Industry leaders dismissed the notion that Britons would save money on beer and fizz because of the Budget changes.
Chancellor Rishi Sunak boasted of a ‘once in a generation’ reduction in the duty imposed on beer and cider sold on draught in pubs and bars.
The reforms were suggested to bring a savings of around 3p per pint, and Mr Sunak argued that this would be a lifeline for community pubs.
The changes won’t take effect until February 2023, and will be overshadowed by rising costs that could add 25p-30p per pint.
Rishi Sunak, the Prime Minister of India, followed up his announcement regarding a reduction in beer duty by going to a London brewery.
The pandemic has wrought havoc on the hospitality and brewing industries with numerous lockdowns. They now have to deal with severe increases in costs such as transport and energy.
The Budget contained small print regulations that will limit the impact of the reductions in duty on draught beers and cider sold in kegs, casks, or bottles containing at least 40 L.
Most craft breweries and pubs use 30 litre containers. This means that they miss out on the price reduction.
The Budget included changes and Boris Johnson and the teetotalChancellor took to the streets in a publicity stunt at the Fourpure Brewing Company in Bermondsey, London, to highlight them.
Pubs face price increases soon before the February 2023 reduction of beer duty takes effect
They are now being examined by industry leaders. Vice chairman of the Campaign for Pubs, Dawn Hopkins, the owner of the Rose Inn, Norwich, said: ‘There’s no way this will lead to a change in prices across the bar.

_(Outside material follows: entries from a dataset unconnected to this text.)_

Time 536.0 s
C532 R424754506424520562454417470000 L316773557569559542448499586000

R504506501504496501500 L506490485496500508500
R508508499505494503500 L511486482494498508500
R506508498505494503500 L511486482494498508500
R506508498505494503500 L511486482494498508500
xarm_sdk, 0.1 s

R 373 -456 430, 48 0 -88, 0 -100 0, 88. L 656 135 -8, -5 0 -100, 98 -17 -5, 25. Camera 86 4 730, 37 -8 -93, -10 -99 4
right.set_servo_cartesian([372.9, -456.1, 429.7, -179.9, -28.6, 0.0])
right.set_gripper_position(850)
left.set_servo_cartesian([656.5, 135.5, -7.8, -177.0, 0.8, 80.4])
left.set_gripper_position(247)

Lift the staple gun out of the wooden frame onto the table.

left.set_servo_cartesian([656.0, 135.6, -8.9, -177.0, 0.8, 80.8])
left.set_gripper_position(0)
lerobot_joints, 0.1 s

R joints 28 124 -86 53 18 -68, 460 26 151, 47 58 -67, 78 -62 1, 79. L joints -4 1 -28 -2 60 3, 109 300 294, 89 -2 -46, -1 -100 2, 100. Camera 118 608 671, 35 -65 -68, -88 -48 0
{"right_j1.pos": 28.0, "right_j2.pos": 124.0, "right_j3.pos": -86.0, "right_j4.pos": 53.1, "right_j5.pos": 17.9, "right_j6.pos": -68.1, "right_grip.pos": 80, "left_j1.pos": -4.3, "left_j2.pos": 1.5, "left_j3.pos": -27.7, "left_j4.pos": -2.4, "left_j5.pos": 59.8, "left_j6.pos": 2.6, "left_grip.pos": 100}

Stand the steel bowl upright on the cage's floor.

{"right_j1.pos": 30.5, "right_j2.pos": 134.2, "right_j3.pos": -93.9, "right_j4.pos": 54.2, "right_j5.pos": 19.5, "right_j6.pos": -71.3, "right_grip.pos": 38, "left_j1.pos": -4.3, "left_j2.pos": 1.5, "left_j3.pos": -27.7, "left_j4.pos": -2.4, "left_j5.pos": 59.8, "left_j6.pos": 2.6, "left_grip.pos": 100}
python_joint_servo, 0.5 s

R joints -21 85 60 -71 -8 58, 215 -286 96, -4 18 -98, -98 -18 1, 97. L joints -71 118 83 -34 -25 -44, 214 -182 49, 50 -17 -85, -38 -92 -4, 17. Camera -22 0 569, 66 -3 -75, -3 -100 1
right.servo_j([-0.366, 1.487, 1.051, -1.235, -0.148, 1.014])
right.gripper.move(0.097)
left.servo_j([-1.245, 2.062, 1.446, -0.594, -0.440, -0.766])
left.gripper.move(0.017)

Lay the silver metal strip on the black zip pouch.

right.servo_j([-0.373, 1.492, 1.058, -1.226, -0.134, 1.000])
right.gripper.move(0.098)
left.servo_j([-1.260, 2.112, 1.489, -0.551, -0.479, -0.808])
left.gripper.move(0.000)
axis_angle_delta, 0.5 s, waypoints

‘Prices are soaring and these changes won’t come in until 2023 anyway. It also discriminates against craft beer breweries by excluding smaller kegs.’ Director of the campaign, Gary Murphy, said it is ‘highly unlikely’ that the price of a pint will fall.
‘The idea that we’re going to get pints 3p cheaper is frankly ludicrous. The challenges are far greater than the crumbs that are being offered,’ he said. Shepherd Neame’s chief executive Jonathan Neame said that the company would pass on the 3p per-pint duty on kegs it wholesales to landlords. However, drinkers are unlikely see the benefit.
The Chancellor cut the budget was the most talked about part of Wednesday’s Budget.
He told Radio 4’s Today programme: ‘In all honesty, pubs are facing between 25 to 30p per pint inflation and all this will do will take the top off that.’
In a reform that will be based on alcohol strength, the Chancellor also promised to abolish the super tax on sparkling wine, prosecco, and champagne.
Although this could theoretically reduce the price of a bottle by 53p, it is likely that this will be offset by large increases in wine production, imports, and hospitality industry costs. The Government insists that the reform of alcohol duties based in strength will lead to real reductions.